The Problem with UI Testing

While our interactive agents were fun to watch, we needed hard data:

Visual testing is slow and subjective
Sample sizes were too small for statistical significance
No way to compare strategies fairly across hundreds of games
Performance bottlenecked by animations and rendering

We needed to go headless.

Building the Test Harness

Headless Game Engine

First, we stripped out all UI dependencies to create a pure game logic engine:

export class HeadlessGame {
  private state: GameState;
  private random: RandomGenerator;
  private moveCount: number = 0;

  constructor(config: HeadlessGameConfig = {}) {
    this.random = config.seed !== undefined 
      ? new SeededRandomGenerator(config.seed)
      : new DefaultRandomGenerator();
    this.state = this.initializeGame(config.gridSize || 4);
  }

  public makeMove(direction: Direction): boolean {
    if (this.state.isGameOver) return false;
    
    const moveResult = this.simulateMove(this.state.grid, direction);
    if (!moveResult.hasChanged) return false;

    // Update state and add random tile
    this.state.grid = moveResult.newGrid;
    this.state.score += moveResult.scoreIncrease;
    this.moveCount++;
    
    const tileResult = addRandomTile(this.state.grid, this.random);
    this.state.grid = tileResult.grid;
    
    this.state.isGameOver = this.isGameOver();
    return true;
  }
}

Key optimizations:

Seeded randomness for reproducible tests
No animations or DOM manipulation
Pure function move simulation
Batch processing of multiple games

Benchmarking Framework

Then we built a statistical analysis framework:

export class AgentBenchmark {
  async runBenchmark(config: BenchmarkConfig): Promise<BenchmarkComparison> {
    const results: StrategyStats[] = [];

    for (const strategy of this.strategies) {
      const stats = await this.benchmarkStrategy(strategy, config);
      results.push(stats);
    }

    return {
      strategies: results,
      summary: this.generateSummary(results),
      runConfig: config
    };
  }

  private calculateStats(name: string, results: SimulationResult[]): StrategyStats {
    const scores = results.map(r => r.score);
    const moves = results.map(r => r.moves);
    const maxTiles = results.map(r => r.maxTile);

    return {
      name,
      runs: results.length,
      avgScore: Math.round(this.average(scores)),
      scoreStdDev: Math.round(this.standardDeviation(scores, avgScore)),
      maxTileDistribution: this.getDistribution(maxTiles),
      // ... more stats
    };
  }
}

Strategy Adapters

We created adapters to test the actual UI strategies in the headless environment:

// Real Strategy Adapters - using actual UI implementations
export const expectimaxStrategy: BenchmarkStrategy = {
  name: "Expectimax",
  description: "Uses expectimax search with weighted heuristics from the real UI strategy",
  strategy: (game: HeadlessGame): Direction | null => {
    const expectimax = new ExpectimaxStrategy();
    const gameState = convertGameState(game);
    return expectimax.getNextMove(gameState);
  }
};

export const greedyStrategy: BenchmarkStrategy = {
  name: "Greedy", 
  description: "Always makes the move that creates the most merges immediately",
  strategy: (game: HeadlessGame): Direction | null => {
    const greedy = new GreedyStrategy();
    const gameState = convertGameState(game);
    return greedy.getNextMove(gameState);
  }
};

This ensures our benchmarks reflect the actual user experience from the interactive game.

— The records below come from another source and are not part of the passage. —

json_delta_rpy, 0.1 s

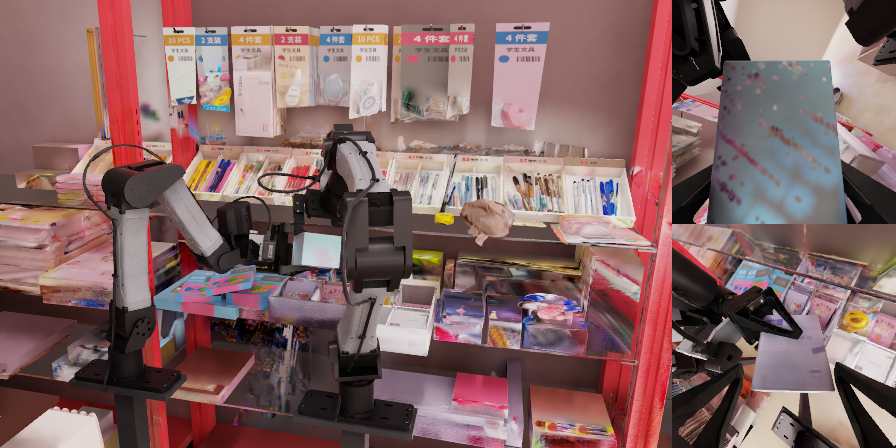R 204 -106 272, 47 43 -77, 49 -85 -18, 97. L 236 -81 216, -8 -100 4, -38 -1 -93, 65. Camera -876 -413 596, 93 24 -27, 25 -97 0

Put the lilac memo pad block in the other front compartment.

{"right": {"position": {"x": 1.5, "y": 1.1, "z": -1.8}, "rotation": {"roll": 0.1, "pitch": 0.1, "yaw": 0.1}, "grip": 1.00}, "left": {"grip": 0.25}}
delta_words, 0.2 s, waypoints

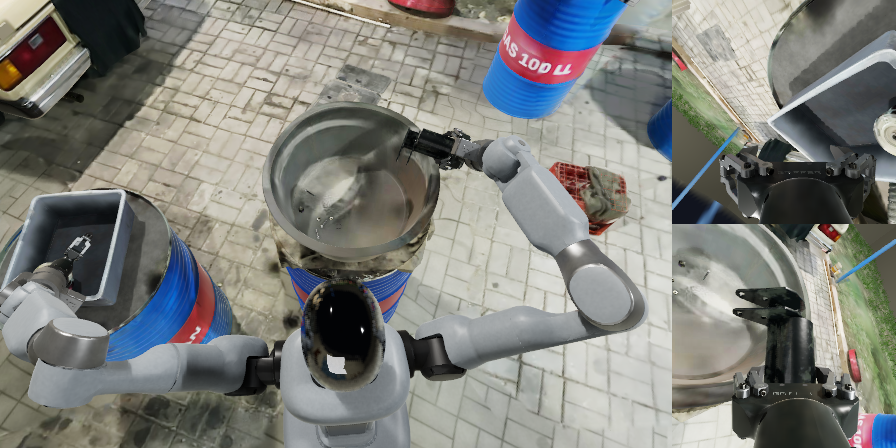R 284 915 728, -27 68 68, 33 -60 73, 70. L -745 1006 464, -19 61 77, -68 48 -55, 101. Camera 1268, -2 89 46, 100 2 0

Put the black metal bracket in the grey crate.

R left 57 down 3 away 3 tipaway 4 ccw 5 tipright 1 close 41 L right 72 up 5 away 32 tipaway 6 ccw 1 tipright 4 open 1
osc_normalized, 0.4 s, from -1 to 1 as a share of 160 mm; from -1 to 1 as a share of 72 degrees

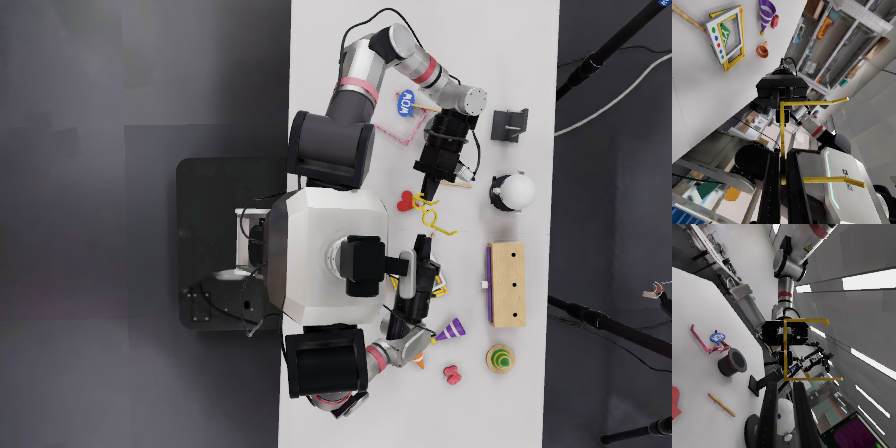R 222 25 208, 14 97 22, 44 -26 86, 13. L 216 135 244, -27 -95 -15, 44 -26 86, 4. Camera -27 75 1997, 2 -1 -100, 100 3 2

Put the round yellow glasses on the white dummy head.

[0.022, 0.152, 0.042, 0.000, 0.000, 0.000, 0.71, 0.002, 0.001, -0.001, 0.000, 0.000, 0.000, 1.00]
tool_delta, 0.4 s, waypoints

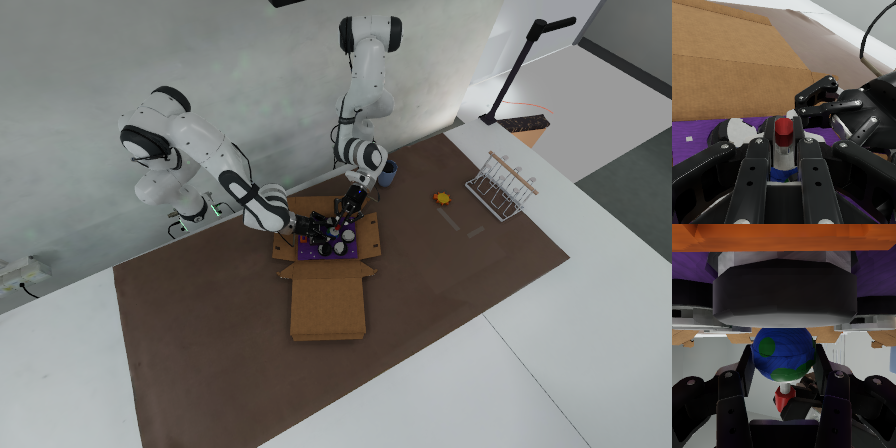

The Results: Real UI Strategy Performance Analysis

Testing the actual strategies from our UI revealed fascinating performance characteristics:

🏆 Performance Rankings (Real Strategies)

By Average Score:

Expectimax - 3,090 points (most sophisticated)
Greedy - 2,849 points (excellent efficiency)
Corner Master - 1,461 points (underperforming expectations)
Snake Builder - 1,185 points (similar to baseline)
Random - 1,133 points (baseline)

📊 Key Insights

Expectimax Dominance with a Cost:

Highest scores as expected from game tree search
782ms per game (400x slower than other strategies)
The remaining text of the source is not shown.